C'est par un volume important de pages référencées, une ancienneté importante (certains ont migré depuis le minitel emmenant avec eux une clientèle déjà bien étoffée) ajouté à une communication à grande échelle (pub TV, magazine, etc.) qu'ils occupent désormais ces premières places.

Si globalement ces portails d’immobilier sont d'une bonne qualité (les moins bons ne décollant pas ou ayant déjà été rachetés), parmi les nombreuses critiques que l’on entend sur ces portails, l’une des principales est qu’il est courant de retrouver les mêmes annonces avec les mêmes photos d’un site à l’autre (cas de contenu dupliqué), parfois même à l’intérieur d’un même site, voir depuis deux agences normalement concurrentes (délégations de mandats avec une réutilisation des informations à l’identique). A noter que ces textes viennent souvant des sites internet des agences, ce qui les handicape alors pour le référencement naturel, car, à annonce équivalente, il est relativement difficile de dépasser un portail dont le coefficient de confiance Google est souvent nettement supérieur.
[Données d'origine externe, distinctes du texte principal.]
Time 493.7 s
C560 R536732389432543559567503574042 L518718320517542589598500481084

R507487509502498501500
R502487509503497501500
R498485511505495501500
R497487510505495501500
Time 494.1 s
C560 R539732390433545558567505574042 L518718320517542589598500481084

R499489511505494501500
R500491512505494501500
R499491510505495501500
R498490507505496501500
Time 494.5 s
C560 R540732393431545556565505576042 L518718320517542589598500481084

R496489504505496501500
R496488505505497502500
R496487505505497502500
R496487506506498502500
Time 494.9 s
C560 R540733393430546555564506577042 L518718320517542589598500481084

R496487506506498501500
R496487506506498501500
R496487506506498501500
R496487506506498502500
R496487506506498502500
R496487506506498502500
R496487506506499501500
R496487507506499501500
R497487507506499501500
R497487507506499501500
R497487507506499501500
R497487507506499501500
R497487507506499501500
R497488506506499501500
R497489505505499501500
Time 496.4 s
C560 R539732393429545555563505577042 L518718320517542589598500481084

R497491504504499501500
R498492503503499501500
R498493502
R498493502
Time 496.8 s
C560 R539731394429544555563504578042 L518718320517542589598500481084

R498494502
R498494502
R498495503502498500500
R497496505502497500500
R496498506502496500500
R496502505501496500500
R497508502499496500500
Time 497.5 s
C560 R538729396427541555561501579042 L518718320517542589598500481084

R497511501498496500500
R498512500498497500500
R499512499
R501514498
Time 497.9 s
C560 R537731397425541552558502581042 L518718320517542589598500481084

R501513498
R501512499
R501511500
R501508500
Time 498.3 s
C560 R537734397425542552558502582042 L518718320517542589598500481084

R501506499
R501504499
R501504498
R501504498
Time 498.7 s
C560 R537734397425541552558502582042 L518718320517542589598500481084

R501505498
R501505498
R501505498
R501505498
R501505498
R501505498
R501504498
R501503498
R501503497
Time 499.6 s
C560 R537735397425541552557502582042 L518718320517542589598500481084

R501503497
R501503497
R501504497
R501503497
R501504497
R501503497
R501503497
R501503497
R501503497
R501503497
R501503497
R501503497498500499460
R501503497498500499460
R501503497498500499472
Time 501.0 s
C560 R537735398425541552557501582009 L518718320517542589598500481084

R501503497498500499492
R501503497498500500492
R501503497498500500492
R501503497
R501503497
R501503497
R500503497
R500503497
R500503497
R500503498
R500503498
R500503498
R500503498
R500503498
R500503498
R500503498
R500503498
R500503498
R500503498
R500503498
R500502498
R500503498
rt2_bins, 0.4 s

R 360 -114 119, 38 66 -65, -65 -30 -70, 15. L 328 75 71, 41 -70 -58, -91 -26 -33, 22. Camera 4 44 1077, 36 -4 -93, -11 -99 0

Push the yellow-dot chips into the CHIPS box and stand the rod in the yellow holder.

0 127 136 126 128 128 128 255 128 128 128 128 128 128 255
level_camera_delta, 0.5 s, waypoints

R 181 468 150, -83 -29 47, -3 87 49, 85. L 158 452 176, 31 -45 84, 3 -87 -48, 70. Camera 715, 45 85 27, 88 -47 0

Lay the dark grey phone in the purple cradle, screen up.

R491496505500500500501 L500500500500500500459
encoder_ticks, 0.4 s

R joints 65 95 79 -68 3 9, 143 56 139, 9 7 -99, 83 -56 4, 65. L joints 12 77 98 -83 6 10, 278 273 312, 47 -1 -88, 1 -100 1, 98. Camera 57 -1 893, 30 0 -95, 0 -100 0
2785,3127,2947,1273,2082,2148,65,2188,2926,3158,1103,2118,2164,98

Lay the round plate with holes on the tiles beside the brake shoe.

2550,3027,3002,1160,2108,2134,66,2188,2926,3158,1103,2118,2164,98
Un autre critique semble être la faible qualité des visiteurs sur le haut de gamme, du à un référencement sur des critères trop généraux. On se ballade, on se prend à rêver… mais au final, à partir d’une certaine catégorie de prix (différente selon les secteurs), le nombre de véritables acheteurs comparé au nombre de visiteurs diminue grandement. C’est pourquoi, se développent depuis peu des portails spécialisés dans le haut de gamme, mais ceux-ci sont loin de pouvoir ravir les places de leurs ainés.

De plus, si le volume général de visiteurs est très important sur ces portails immobiliers, certaines catégories de biens et certaines géographies en profitent plus que d’autres. Le ratio nombre d’annonces proposées sur le nombre de visiteurs uniques est rarement meilleur que ce que nous avons avec un site d’agence de qualité comme le notre.

Il faut désormais savoir jongler dans l’univers numérique et éviter de se laisser berner par des généralités parfois trompeuses car en matière de portails, les plus gros ne sont pas toujours les mieux adaptés !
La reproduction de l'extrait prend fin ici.